Underneath those issue, the polls reveal a significant part of the American population that admires, even reveres, the authoritarian personality of Trump. Among a third of the electorate, some 71 percent said that the candidate who is a “strong leader” mattered the most in making their choice.

Can Trump create a crisis?

The deep divisions are already driving Trump’s bid, which began before the election even took place, to overturn the outcome. Trump claims the election was stolen from him and is mobilizing his militia-fueled base and the federal government to spread his claims, which have no actual basis in fact.

A lawsuit to challenge the Pennsylvania count of mail-in ballots is underway, along with legal actions in Michigan and calls for a recount in Wisconsin. More may follow in Arizona and Nevada, where the ballot count continues. Already we have seen protests organized by the Trumpists and the danger of violence is in the air.

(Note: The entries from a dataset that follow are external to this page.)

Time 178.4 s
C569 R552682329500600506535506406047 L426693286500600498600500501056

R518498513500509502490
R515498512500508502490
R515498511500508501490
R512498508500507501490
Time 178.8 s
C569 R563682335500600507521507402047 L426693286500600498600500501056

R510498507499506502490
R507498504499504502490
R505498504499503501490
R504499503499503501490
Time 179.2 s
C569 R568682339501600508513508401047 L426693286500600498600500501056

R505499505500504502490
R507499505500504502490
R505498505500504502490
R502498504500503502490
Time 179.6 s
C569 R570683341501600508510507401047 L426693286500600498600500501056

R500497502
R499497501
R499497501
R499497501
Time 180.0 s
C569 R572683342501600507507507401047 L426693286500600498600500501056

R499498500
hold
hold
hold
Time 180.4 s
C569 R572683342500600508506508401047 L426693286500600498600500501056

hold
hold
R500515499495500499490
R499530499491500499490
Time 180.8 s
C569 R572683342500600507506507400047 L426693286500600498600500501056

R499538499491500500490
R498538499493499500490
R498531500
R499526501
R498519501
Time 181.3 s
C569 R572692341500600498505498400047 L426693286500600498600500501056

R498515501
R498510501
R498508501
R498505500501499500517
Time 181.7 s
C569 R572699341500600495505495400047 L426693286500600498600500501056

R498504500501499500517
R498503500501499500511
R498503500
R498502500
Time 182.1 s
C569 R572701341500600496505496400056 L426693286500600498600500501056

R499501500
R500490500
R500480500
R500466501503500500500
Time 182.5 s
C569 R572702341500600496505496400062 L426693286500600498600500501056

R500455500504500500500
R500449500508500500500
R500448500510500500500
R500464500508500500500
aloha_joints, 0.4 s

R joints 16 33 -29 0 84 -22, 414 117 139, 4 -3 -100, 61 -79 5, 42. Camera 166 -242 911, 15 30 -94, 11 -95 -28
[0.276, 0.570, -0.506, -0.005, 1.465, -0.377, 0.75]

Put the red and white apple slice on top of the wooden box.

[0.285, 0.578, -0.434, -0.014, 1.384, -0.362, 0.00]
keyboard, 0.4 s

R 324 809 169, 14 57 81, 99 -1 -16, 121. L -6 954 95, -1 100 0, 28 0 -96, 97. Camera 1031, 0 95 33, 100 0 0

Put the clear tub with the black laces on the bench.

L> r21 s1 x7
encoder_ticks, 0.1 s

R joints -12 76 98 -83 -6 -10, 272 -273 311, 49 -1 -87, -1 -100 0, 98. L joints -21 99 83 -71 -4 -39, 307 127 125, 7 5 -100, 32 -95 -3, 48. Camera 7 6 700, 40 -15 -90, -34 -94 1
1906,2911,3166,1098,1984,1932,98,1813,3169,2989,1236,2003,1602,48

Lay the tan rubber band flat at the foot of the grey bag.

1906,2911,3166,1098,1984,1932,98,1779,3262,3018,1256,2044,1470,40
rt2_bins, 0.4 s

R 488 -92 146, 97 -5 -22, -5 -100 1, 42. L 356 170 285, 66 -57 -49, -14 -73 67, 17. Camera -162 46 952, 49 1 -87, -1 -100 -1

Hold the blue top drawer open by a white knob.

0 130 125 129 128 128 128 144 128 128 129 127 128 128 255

“Trump's election challenges can go south and violence could happen domestically,” worries a senior U.S. intelligence official. “Of much greater concern is that COVID-19 is going to be very, very, bad late Fall and Winter, and the consequences could be dire for health care and the economy.” Under such circumstances, “avoiding a constitutional crisis at this time may only be short-term.”

Global consequences

While the U.S. is going through what could be a chaotic transition, with a weakened Biden administration waiting to take office, there are other dangers, the senior intelligence official warns.

“I am extremely concerned about possible hazards during the transition,” the official told me. Trump could make national security decisions that will place the new Biden Administration in an extremely difficult position as they take office, he says. He may very well immediately conduct a major personnel purge at the CIA and the Defense department and fire health policy experts like Dr. Antonio Fauci who has been critical of Trump’s attempt to ignore the spread of the virus, the official predicts.

Globally, foes such as China and Iran will likely be cautious, anticipating a less chaotic situation under Biden. But, others may act. Israeli leader Bibi Netanyahu, who has invested massively in his backing for Trump, “will be in a panic and will do everything in his power to persuade Trump to take decisive (HISTORIC!) action on Iran,” the intelligence official says, “maybe a major air attack on Iranian military facilities or sensitive infrastructure in Iran. Iran's response could include terrorism and covert warfare during the early days of a Biden Administration.”

In East Asia, the tensions across the Taiwan straits pose similar dangers, or the South China Sea, as does the North Korean situation, all arenas where Trump could act to set fires before leaving office. In recent months, the President has sealed himself off from the intelligence community and senior national security officials. There would be few voices to argue against reckless tactics, particularly if his attempts to block the election loss fail. “Policy distraction has occurred in the past, and Trump will have little use for US intelligence unless the intelligence is distorted or cherry-picked,” the senior intelligence official warned.

We have entered a new and unpredictable phase of the crisis of American democracy. The only thing that is certain is that hopes to seal off the spread of Trumpism have failed as miserably as the U.S. response to the Covid virus.